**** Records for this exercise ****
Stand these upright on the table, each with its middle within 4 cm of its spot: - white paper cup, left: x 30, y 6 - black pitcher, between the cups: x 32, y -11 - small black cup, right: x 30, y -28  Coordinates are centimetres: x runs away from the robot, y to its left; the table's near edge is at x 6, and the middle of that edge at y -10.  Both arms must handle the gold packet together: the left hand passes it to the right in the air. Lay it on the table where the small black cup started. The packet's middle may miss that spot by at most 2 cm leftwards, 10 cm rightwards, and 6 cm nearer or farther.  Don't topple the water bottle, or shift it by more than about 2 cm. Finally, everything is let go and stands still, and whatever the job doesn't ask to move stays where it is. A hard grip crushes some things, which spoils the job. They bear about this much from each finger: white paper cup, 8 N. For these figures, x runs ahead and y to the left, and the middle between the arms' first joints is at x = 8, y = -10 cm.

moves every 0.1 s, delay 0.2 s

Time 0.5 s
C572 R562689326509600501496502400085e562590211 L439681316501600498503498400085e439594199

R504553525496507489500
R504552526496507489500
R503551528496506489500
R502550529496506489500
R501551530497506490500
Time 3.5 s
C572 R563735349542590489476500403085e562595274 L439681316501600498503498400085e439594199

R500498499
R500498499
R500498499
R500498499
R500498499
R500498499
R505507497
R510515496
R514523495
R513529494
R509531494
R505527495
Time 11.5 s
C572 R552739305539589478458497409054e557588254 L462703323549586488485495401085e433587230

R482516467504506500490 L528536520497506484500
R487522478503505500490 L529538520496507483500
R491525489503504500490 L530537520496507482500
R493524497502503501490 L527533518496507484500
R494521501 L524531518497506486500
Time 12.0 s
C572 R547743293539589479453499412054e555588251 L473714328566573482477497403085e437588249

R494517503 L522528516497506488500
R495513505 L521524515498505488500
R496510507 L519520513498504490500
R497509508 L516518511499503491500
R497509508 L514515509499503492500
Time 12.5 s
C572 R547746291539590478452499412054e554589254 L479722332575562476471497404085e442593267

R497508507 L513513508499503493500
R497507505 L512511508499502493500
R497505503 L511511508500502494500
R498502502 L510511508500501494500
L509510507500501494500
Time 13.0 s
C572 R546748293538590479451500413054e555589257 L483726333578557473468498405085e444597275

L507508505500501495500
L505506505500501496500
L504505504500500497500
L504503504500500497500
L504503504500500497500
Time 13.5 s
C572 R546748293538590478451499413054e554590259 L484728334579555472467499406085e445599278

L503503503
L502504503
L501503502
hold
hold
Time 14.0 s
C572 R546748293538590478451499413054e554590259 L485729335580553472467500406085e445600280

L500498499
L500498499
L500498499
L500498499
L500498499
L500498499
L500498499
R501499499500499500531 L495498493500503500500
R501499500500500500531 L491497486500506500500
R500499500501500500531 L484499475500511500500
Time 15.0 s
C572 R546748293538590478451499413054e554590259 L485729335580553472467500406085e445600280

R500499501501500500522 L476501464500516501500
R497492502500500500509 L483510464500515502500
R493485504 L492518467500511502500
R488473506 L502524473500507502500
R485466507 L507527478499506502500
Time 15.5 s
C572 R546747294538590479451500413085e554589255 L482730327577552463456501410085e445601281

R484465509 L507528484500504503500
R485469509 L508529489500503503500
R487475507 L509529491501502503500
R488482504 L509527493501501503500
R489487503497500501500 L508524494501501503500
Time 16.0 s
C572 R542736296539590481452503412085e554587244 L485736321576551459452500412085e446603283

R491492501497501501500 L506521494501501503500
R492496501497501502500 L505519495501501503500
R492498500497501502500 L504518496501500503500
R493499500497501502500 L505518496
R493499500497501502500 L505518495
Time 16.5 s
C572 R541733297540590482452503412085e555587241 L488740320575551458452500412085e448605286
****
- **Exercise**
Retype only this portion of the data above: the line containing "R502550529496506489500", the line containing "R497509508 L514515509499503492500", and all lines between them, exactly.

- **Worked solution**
R502550529496506489500
R501551530497506490500
Time 3.5 s
C572 R563735349542590489476500403085e562595274 L439681316501600498503498400085e439594199

R500498499
R500498499
R500498499
R500498499
R500498499
R500498499
R505507497
R510515496
R514523495
R513529494
R509531494
R505527495
Time 11.5 s
C572 R552739305539589478458497409054e557588254 L462703323549586488485495401085e433587230

R482516467504506500490 L528536520497506484500
R487522478503505500490 L529538520496507483500
R491525489503504500490 L530537520496507482500
R493524497502503501490 L527533518496507484500
R494521501 L524531518497506486500
Time 12.0 s
C572 R547743293539589479453499412054e555588251 L473714328566573482477497403085e437588249

R494517503 L522528516497506488500
R495513505 L521524515498505488500
R496510507 L519520513498504490500
R497509508 L516518511499503491500
R497509508 L514515509499503492500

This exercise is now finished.